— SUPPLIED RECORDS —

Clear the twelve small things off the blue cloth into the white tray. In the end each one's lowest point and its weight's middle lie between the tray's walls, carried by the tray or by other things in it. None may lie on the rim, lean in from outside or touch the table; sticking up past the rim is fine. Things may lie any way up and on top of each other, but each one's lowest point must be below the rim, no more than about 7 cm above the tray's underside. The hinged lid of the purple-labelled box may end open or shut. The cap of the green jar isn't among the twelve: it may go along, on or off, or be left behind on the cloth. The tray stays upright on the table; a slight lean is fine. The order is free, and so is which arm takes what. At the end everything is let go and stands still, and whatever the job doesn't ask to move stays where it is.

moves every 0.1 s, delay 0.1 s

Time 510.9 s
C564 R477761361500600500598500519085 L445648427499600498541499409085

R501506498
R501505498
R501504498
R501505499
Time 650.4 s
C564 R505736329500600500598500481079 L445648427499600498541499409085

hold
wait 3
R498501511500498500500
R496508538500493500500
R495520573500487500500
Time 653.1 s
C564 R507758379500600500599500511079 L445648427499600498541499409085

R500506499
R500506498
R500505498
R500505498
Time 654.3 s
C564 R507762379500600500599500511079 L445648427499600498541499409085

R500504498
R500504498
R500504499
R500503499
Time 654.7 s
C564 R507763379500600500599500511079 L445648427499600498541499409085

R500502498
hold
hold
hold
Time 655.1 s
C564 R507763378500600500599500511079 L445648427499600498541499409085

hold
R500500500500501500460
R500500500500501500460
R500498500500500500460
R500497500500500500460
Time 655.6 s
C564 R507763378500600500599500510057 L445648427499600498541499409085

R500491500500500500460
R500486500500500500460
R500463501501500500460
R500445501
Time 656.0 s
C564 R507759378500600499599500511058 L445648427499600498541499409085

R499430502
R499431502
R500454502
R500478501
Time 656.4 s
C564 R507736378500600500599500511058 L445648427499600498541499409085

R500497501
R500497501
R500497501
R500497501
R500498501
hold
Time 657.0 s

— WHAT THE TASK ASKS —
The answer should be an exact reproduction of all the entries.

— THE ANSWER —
Clear the twelve small things off the blue cloth into the white tray. In the end each one's lowest point and its weight's middle lie between the tray's walls, carried by the tray or by other things in it. None may lie on the rim, lean in from outside or touch the table; sticking up past the rim is fine. Things may lie any way up and on top of each other, but each one's lowest point must be below the rim, no more than about 7 cm above the tray's underside. The hinged lid of the purple-labelled box may end open or shut. The cap of the green jar isn't among the twelve: it may go along, on or off, or be left behind on the cloth. The tray stays upright on the table; a slight lean is fine. The order is free, and so is which arm takes what. At the end everything is let go and stands still, and whatever the job doesn't ask to move stays where it is.

moves every 0.1 s, delay 0.1 s

Time 510.9 s
C564 R477761361500600500598500519085 L445648427499600498541499409085

R501506498
R501505498
R501504498
R501505499
Time 650.4 s
C564 R505736329500600500598500481079 L445648427499600498541499409085

hold
wait 3
R498501511500498500500
R496508538500493500500
R495520573500487500500
Time 653.1 s
C564 R507758379500600500599500511079 L445648427499600498541499409085

R500506499
R500506498
R500505498
R500505498
Time 654.3 s
C564 R507762379500600500599500511079 L445648427499600498541499409085

R500504498
R500504498
R500504499
R500503499
Time 654.7 s
C564 R507763379500600500599500511079 L445648427499600498541499409085

R500502498
hold
hold
hold
Time 655.1 s
C564 R507763378500600500599500511079 L445648427499600498541499409085

hold
R500500500500501500460
R500500500500501500460
R500498500500500500460
R500497500500500500460
Time 655.6 s
C564 R507763378500600500599500510057 L445648427499600498541499409085

R500491500500500500460
R500486500500500500460
R500463501501500500460
R500445501
Time 656.0 s
C564 R507759378500600499599500511058 L445648427499600498541499409085

R499430502
R499431502
R500454502
R500478501
Time 656.4 s
C564 R507736378500600500599500511058 L445648427499600498541499409085

R500497501
R500497501
R500497501
R500497501
R500498501
hold
Time 657.0 s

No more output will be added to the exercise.